So the question is, when you hear delegation that drives sales, what’s the biggest misconception you see founders make about that delegation as it relates to sales and revenue?

JB Herrera:
I would agree with you, Wendy Y. I mean, really, from my perspective, the biggest misconception is that delegation is really about offloading work and becoming more efficient.

I think really delegation that drives sales is about protecting the judgment that you have in your company. Founders don’t lose revenue because they delegate too much. They lose revenue because they delegate without clarity about what decisions they must stay human about and the direction that they’re going, which activity should never require their attention in the first place.

And if they do that, then they can hire the right people and implement processes, and then delegation works.

Eric Sambaluk:
I think those are both good points. I think another thing that’s important to keep in mind is people think about delegation and when they do think about delegation, they think of efficiency.

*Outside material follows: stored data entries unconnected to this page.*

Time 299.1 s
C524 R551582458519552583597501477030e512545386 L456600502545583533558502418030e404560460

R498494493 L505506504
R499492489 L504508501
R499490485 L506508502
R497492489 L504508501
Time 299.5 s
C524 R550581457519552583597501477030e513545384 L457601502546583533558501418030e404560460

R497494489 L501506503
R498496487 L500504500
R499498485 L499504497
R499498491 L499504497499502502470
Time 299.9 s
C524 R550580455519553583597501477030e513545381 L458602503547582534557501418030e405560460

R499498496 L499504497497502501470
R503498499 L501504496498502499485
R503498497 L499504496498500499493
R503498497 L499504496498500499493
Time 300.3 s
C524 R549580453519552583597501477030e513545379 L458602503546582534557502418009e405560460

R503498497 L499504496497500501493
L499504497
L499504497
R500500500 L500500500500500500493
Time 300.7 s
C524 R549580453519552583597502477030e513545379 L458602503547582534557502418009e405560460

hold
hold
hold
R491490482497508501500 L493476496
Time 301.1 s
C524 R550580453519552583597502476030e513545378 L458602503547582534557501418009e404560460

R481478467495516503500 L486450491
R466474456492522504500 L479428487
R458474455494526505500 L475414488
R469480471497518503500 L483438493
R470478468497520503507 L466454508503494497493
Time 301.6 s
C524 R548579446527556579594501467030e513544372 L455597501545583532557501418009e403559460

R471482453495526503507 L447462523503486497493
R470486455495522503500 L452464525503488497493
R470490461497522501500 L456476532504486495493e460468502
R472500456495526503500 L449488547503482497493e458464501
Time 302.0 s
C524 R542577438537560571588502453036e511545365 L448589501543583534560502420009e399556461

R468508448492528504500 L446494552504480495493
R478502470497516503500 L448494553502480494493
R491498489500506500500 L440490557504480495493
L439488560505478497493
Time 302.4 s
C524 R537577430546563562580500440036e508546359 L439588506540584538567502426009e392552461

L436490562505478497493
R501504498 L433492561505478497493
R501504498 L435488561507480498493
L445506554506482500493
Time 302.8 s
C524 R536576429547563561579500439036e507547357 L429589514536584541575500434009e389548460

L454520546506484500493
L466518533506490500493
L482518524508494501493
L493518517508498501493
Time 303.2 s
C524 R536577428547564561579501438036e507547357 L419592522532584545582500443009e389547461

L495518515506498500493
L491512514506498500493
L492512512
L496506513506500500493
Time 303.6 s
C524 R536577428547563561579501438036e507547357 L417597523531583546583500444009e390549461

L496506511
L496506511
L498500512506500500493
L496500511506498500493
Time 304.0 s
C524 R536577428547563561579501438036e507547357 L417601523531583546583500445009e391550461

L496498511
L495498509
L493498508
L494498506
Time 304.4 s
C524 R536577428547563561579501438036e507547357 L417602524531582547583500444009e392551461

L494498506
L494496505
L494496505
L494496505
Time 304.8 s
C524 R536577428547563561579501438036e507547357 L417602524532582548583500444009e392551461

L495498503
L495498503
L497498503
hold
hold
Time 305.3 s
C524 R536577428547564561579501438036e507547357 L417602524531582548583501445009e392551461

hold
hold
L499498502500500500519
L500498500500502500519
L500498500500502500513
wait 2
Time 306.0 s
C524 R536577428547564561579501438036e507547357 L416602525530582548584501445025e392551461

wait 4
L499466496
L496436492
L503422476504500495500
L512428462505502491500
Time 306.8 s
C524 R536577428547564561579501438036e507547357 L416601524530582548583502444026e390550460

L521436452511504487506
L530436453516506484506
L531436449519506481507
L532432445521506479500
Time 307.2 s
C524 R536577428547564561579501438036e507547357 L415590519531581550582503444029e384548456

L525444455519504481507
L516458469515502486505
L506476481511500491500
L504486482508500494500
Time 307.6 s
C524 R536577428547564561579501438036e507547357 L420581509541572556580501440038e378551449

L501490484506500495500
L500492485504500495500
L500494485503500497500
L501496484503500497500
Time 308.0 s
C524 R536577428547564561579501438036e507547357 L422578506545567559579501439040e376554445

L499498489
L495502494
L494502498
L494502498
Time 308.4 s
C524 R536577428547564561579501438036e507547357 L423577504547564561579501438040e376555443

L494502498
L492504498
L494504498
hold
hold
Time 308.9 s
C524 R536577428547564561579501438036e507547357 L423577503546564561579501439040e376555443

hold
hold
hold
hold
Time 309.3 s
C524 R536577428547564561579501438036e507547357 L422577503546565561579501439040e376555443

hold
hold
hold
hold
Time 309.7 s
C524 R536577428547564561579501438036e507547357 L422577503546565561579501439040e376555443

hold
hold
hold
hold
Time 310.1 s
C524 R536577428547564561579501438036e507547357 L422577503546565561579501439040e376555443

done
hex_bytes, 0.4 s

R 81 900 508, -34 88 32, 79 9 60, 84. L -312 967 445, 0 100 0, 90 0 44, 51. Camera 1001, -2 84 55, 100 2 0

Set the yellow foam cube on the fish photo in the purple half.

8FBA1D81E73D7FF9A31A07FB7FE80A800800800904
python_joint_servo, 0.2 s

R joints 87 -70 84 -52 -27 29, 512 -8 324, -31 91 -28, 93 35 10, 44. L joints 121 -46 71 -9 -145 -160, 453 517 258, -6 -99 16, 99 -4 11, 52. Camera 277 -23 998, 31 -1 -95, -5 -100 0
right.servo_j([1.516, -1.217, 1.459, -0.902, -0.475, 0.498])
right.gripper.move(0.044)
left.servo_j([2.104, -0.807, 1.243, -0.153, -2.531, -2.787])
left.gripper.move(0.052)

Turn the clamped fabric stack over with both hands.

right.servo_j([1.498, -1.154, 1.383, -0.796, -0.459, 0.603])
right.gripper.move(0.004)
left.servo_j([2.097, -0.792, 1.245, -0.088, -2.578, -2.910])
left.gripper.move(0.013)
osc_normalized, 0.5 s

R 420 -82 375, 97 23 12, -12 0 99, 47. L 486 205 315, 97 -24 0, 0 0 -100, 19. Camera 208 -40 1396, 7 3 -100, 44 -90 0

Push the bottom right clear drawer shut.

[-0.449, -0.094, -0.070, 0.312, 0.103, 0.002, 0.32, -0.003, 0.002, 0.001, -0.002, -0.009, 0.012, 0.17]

They really should be thinking about effectiveness.

When a CEO or someone else in the C-suite or a VP delegates some work, it’s not because they’re inefficient at it. It’s because they’re most effective at making high-level decisions. Somebody else to whom the task is delegated will be most effective at managing those decisions, right?

So making sure that the ball is in the right person’s strike zone is, I think, what delegation should be about.

Like JB was saying, like Wendy Y. was saying, it’s not just about, cool, I don’t have to do this task anymore. I didn’t like this. Or I don’t have to do this task anymore. This is going to take a long time.

It’s about every hour is spoken for, especially true of founders and entrepreneurs. So you want to make certain that you’re being as effective as possible with every minute, every hour that you have.

Jennifer White:
And I agree with Eric’s points as well.

Sometimes founders or C-suite may think of delegation as trying to get rid of something or delegating that task rather. I think a misconception is thinking that sales is a task. It’s a driver of growing revenue as Wendy Y. stated and Eric has stated already.

And I think a big misconception is thinking delegation happens after the company is successful, when in reality it should be driven all along the growth journey.

And having that buy-in of everyone involved in that process is what really grows a company.

JB Herrera:
You know, Wendy, that’s really awesome. It’s a great point. It makes me think of a metaphor like being an air traffic control system, right?

Sales doesn’t fail because you have too many planes in the air. It fails when one person is trying to fly direct, refuel, clear the landing zone, unload the packages, everything.

The founder, the CEO, the leader is really air traffic control, not the pilot of every plane, not getting into the detail of everything.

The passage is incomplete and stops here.